THE CONSERVATIVE GOVERNMENT is currently–and quietly–working on a food policy that could leave many grassroots food security advocates in the dirt. Last fall, agriculture minister Gerry Ritz announced that his department would start developing a National Food and Farm Strategy (NFSS), part of the 2011 Conservative campaign platform. While the government is currently consulting stakeholders, advocates worry the industry-power imbalance could actually increase four of the most controversial elements in Canada’s food system: biotechnology, genetically-engineered seeds, exports, and biofuel.
Such a strategy is likely to disappoint the food movement and most Canadians, including farmers. Anyone who has been to a farmer’s market, marveled at the taste of a local, ripe tomato, or has school-age children knows, deep down, why a national food policy matters. It’s the only way to reach across policy silos like health, environment and agriculture, and connect what’s inside: food.
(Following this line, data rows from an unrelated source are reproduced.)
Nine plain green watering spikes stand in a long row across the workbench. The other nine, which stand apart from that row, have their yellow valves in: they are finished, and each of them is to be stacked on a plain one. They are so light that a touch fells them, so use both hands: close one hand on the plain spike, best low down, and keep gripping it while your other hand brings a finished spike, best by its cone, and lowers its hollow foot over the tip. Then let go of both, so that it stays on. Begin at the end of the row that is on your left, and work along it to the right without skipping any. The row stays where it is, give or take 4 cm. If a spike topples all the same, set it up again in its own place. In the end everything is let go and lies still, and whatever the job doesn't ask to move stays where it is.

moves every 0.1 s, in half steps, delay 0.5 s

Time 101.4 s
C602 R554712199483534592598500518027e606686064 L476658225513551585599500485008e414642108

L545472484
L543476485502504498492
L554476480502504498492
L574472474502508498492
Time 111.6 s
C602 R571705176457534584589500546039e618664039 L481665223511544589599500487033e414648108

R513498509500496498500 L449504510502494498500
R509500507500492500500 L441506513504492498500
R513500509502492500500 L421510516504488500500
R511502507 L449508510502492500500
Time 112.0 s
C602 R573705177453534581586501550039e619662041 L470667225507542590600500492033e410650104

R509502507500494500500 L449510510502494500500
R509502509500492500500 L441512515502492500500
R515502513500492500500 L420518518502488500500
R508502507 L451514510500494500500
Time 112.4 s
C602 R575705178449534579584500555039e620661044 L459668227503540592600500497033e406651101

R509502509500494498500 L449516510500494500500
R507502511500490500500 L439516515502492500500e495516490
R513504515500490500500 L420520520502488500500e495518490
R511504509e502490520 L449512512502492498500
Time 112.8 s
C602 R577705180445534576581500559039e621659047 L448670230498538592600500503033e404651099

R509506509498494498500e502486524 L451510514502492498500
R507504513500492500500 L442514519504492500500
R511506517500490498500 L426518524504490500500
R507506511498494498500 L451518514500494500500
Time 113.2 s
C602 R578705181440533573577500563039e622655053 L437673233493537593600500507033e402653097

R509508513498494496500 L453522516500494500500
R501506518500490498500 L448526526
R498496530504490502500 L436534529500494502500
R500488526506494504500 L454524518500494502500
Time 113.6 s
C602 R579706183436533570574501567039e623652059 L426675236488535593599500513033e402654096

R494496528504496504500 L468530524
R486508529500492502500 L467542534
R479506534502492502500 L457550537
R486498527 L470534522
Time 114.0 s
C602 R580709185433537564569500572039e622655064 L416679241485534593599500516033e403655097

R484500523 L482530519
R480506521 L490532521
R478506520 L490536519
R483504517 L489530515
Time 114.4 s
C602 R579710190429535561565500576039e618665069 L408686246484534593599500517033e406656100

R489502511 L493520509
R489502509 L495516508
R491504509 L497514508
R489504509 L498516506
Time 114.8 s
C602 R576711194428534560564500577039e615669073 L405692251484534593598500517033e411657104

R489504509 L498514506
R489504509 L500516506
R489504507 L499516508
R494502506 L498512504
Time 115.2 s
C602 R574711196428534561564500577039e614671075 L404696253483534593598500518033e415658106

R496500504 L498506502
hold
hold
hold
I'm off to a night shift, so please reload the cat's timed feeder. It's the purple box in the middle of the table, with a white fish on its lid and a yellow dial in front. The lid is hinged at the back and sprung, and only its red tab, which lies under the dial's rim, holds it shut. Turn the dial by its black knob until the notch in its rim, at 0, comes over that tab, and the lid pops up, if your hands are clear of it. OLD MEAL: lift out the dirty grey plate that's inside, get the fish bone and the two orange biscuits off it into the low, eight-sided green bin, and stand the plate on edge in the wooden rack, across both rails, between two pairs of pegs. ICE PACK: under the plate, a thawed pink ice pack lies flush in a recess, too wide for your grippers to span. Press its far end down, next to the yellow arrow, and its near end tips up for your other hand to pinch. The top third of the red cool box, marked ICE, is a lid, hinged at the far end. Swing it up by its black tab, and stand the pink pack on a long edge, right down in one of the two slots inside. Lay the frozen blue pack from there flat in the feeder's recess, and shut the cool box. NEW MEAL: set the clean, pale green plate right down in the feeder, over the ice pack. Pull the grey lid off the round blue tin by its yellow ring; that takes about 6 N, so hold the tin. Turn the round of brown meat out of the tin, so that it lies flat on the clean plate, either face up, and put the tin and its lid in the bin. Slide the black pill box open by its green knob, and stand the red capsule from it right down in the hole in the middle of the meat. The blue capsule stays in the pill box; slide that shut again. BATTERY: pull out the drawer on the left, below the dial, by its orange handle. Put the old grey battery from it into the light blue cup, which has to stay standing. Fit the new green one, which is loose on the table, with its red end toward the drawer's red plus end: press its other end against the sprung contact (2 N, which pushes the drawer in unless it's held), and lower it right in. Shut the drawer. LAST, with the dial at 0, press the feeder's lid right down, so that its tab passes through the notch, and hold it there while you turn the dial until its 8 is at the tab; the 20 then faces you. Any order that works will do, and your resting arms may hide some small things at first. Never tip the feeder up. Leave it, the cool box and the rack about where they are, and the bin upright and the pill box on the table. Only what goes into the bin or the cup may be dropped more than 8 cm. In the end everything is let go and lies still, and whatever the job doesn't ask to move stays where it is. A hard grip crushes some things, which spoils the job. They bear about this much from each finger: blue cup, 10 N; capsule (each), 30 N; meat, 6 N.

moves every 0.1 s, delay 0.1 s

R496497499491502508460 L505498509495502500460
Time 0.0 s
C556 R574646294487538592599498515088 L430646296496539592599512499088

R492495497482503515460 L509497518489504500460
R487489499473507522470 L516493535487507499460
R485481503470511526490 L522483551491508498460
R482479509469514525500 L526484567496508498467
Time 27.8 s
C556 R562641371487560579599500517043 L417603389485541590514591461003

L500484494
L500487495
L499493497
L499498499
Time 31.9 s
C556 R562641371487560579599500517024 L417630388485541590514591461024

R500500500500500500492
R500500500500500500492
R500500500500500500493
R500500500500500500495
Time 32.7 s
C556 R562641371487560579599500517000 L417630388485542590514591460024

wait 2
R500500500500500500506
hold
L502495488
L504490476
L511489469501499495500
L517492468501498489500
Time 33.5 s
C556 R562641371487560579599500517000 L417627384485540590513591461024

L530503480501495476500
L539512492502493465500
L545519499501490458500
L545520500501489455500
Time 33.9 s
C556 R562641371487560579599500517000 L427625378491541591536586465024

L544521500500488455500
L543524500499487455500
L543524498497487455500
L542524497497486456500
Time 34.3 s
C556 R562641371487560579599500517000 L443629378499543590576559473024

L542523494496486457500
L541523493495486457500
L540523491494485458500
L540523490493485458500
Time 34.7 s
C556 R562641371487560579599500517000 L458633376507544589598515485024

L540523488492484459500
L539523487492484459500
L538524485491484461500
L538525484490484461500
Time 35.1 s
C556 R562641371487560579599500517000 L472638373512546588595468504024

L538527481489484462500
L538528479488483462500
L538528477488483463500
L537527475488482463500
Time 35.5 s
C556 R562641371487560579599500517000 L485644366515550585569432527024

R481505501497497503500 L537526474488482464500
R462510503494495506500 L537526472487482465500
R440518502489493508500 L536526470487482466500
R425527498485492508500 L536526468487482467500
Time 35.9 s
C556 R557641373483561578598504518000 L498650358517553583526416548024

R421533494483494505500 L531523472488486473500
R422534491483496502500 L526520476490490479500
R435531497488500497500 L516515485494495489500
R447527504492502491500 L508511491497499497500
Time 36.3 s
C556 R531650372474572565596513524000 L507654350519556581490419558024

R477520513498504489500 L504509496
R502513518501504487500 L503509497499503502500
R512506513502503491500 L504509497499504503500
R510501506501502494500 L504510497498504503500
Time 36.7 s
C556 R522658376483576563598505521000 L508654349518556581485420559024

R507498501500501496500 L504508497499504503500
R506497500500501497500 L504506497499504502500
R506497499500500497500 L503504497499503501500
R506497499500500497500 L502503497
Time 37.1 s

Food Secure Canada’s proposal, the People’s Food Policy Project, is the most optimistic stakeholder proposal to date. The non-profit’s position is that food needs to be grown, processed and eaten closer to home. If the country is to address coming energy crises and food shortages, climate change, obesity and poverty, it adds, government departments must start talking to each other. “Food is the elephant in the room,” says Rod MacRae, who teaches food policy at York University, “but food runs through everything.”
This spring, the group appeared at the Standing Senate Committee on Agriculture
and Forestry. At that time, Amanda Sheedy, who coordinated the People’s Food proposal, warned that a Conservative food policy “absolutely” would mirror the proposal of the government-created think tank, the Canadian Agri-Food Policy Institute (CAPI), which highlighted exports, ethanol and a Canadian food “brand” as solutions. After all, this is the government that dismantled the wheat board, and is advocating for allowing low-level GE presence in exports, more ethanol, and more agroscience.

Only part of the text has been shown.